Garrod le cogió el brazo. Jane se resistió un momento; después se besaron, bebieron de sus bocas, respiraron sus alientos. Garrod intentó, sin excesivo éxito, pensar a dos niveles. Si la teoría de Jane era correcta —y siendo secretaria de Mannheim tenía acceso a archivos ultrasecretos—, quedarían explicadas varias cosas que le preocupaban; cosas importantes… Pero Jane tenía la piel y el gusto que él suponía que tendría, y el pecho femenino se endureció en su mano de un modo natural, presionando hacia fuera por entre sus dedos.

—¿Recuerdas la tarde que nos vimos en Macon? —dijo Garrod cuando se separaron.

Ella asintió.

—Vine de Washington sólo para eso, confiando en verte…

—Lo sé, Al —musitó Jane—. Me dije una y otra vez que yo era una presumida, y que era imposible, pero lo sabía.

Se besaron otra vez. Cuando Garrod tocó la piel, suave como la seda, de las rodillas, éstas se separaron un instante y volvieron a cerrarse con fuerza, aferrando los dedos.

—Volvamos al hotel —dijo Jane.

Durante el regreso a la ciudad, pese a una sexualidad vibrante que Garrod jamás había conocido, los hábitos mentales adquiridos a lo largo de los años hicieron que su mente regresara al acertijo de Miller Pobjoy y sus motivos. Y en el dormitorio de Jane, cuando acabaron el ritual de desnudarse mutuamente, nuevos pensamientos se entremetieron; pensamientos acerca de Esther, de las atentas bolas negras que eran sus ojos, de su esposa diciendo: «Eres un tipo aburrido, Alban»…

Cuando se abrazaron en las frías sábanas, Garrod notó las tensiones destructivas que se formaban en su interior. El retraso entre el primer momento en el coche y el momento presente había sido excesivo.

—Cálmate —musitó Jane en la oscuridad—. Ámame.

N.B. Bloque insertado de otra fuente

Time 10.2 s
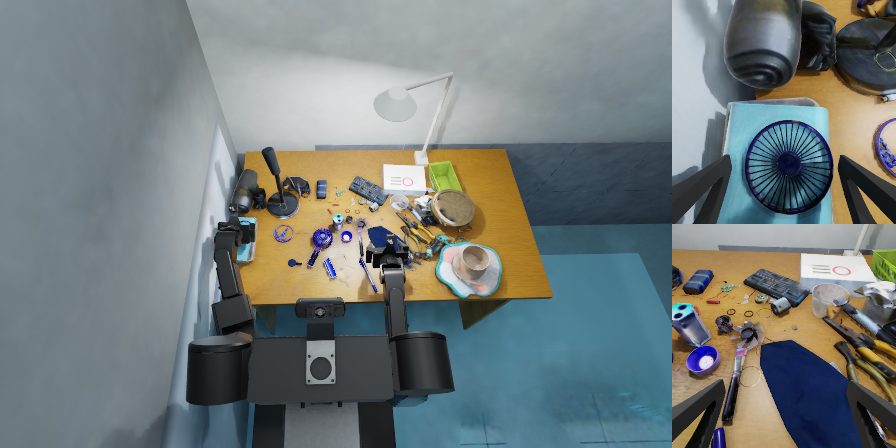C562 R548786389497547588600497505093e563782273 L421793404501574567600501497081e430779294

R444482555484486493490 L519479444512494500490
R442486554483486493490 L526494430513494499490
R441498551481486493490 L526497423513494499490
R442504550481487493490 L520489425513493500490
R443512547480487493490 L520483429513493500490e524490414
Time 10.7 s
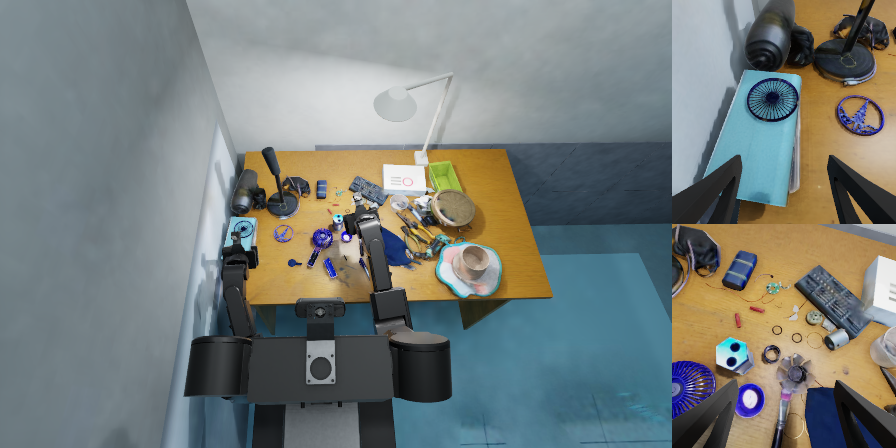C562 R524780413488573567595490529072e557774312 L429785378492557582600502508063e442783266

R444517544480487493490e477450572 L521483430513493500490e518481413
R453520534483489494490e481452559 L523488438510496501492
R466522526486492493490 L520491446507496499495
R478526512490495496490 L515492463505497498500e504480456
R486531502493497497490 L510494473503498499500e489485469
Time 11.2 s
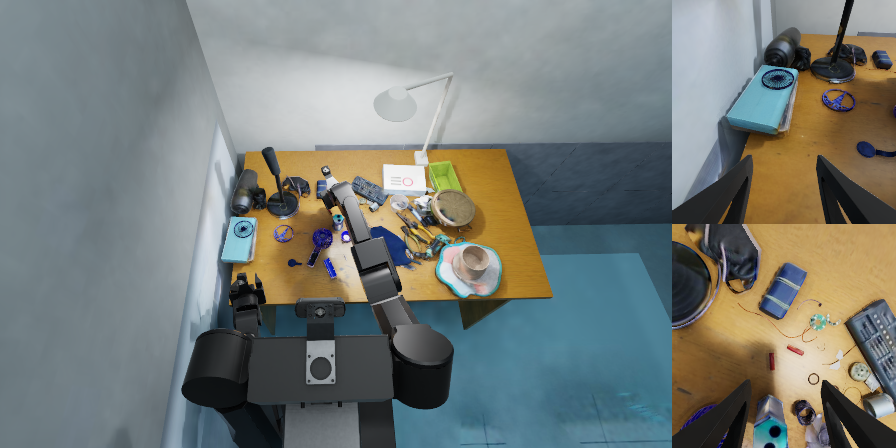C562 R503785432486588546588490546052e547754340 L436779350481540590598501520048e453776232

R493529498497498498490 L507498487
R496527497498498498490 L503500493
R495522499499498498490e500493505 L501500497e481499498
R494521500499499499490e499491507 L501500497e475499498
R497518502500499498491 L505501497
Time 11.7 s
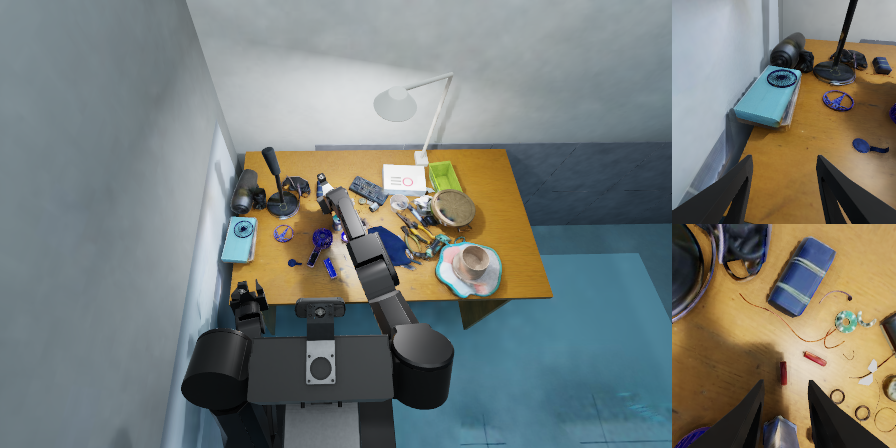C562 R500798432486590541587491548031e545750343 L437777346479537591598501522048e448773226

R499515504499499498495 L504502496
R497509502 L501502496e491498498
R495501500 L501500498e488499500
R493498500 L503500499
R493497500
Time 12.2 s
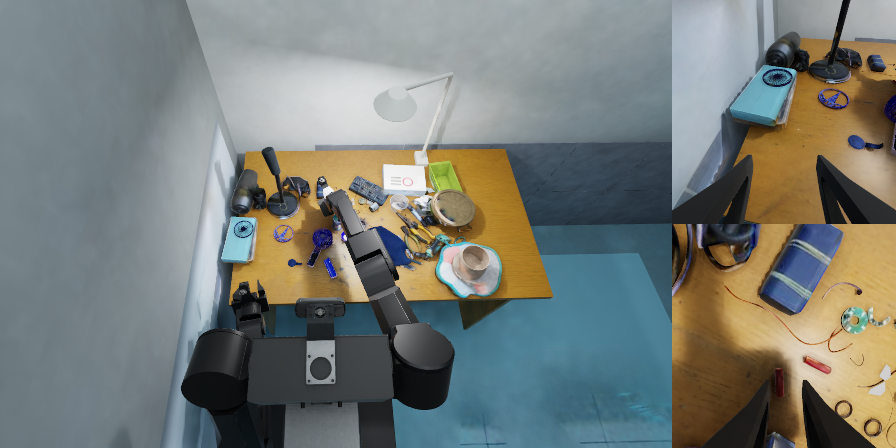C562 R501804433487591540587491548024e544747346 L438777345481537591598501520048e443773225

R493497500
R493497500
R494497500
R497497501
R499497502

—Estoy calmado —dijo con una creciente sensación de pánico—. Te amo.

Y en ese momento Jane, expertamente, le salvó. Uno de los dedos femeninos describió una línea en la espina dorsal de Garrod y, al llegar a la región lumbar, un penacho de éxtasis con el brillo de un diamante brotó de su cuerpo igual que un géiser, provocando un clímax explosivo, a ritmo de stacatto, que Jane compartió y que aniquiló todas las represiones, todos los temores.

«Ahora pueden tirar la Bomba —pensó Garrod—. Ya no importa.»

Un instante después, de un modo simultáneo, ambos se echaron a reír, en silencio al principio, tan abiertamente como niños luego. Y en las horas posteriores, el renacimiento de Garrod fue completo.